Thursday, April 9, 2009

A Disciplined Life

I read this today in "The Inner Voice of Love" by Henri J. M. Nouwen. He says,

"To live a disciplined life is to live in such a way that you want only to be where God is with you."

I recoil when I hear the words "disciplined life." But in reading the rest of the sentence I thought to myself, "How utterly beautiful."

Discipline was always followed by the word "should" and never the word "want."
Discipline was always devoid of relationship.
Discipline was always about ME.
Discipline was like riding a roller coaster....there were up's and down's but eventually I always ended back where I started.
Discipline always lead to placing myself on a win - loss line.
Discipline always welcomed the inevitable comparisons to others.
Discipline or the lack of it always gave fodder for how I felt about myself that day.

So today as I reflect on the idea that it could be simply wanting to be where God is today in my life I realize that the concept of discipline can be totally revamped into something of simple beauty.

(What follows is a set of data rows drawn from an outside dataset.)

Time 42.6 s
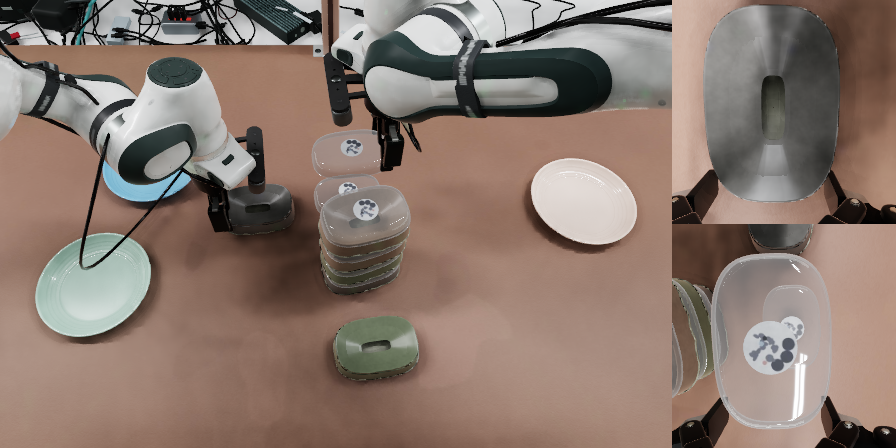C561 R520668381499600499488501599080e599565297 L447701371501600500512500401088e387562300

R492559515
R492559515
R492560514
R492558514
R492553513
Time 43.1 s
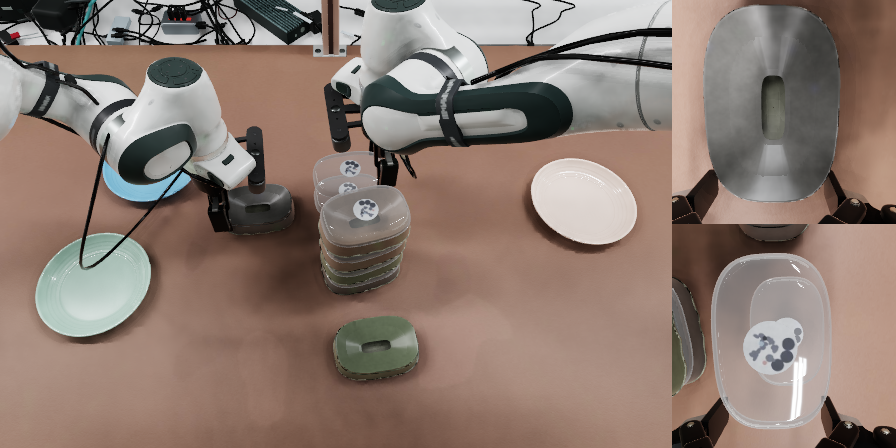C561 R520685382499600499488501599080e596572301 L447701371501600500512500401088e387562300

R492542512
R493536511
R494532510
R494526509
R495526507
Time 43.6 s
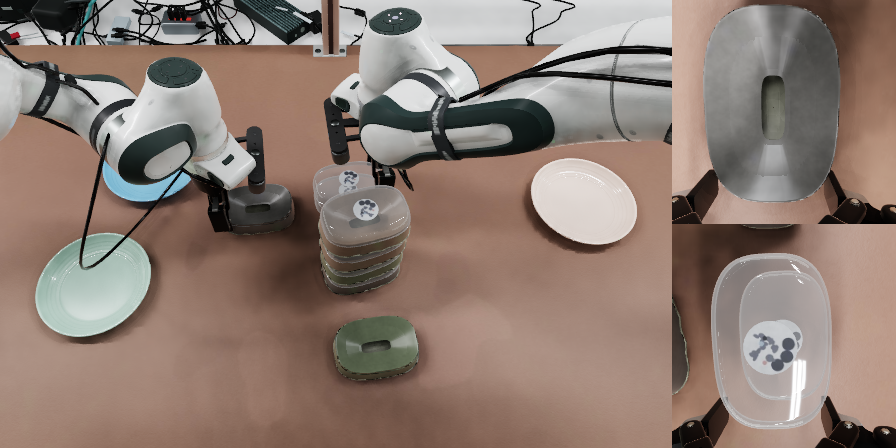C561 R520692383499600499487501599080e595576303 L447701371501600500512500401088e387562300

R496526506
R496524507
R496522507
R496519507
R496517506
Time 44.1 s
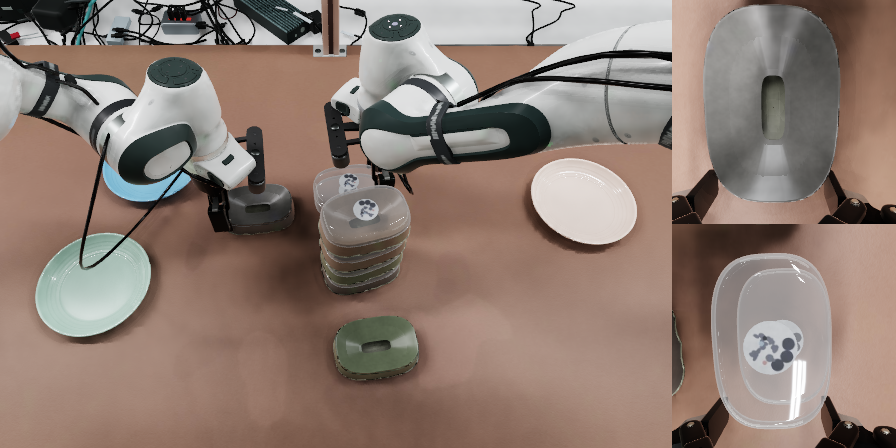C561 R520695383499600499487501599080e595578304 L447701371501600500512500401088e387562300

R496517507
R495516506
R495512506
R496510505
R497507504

This discipline - as described in the above sentence is about want - not should
It is all about relationship.
It is all about Him.
It may actually take me somewhere - at least where He is going.
It destroys the win-loss line.
It compares itself to no one - not even myself.
It allows me to bask in how He feels about me today instead of how I feel about myself or how others may feel about me.

Loved....at rest.

3 comments:

glenn said...

Barb - Yo nailed it! Love the line, "It allows me to bask in how He feels about me today instead of how I feel about myself or how others may feel about me."

Sara said...

the last year and more of my life has been one of building disciplines. It's felt good. *Felt* right, though I haven't always been able to explain why to people, because the word "discipline" is so cluttered with "shoulds" and gritted teeth and doing-it-anyway. But it also has the same root as "disciple" . . . and it's really all about just practicing being more what Jesus wants me to be, and being more like him and being in relationship with him. Great post. Thank you.

Anonymous said...

Barb, this is a great step towards reclaiming a truly Christ centred approach to discipline.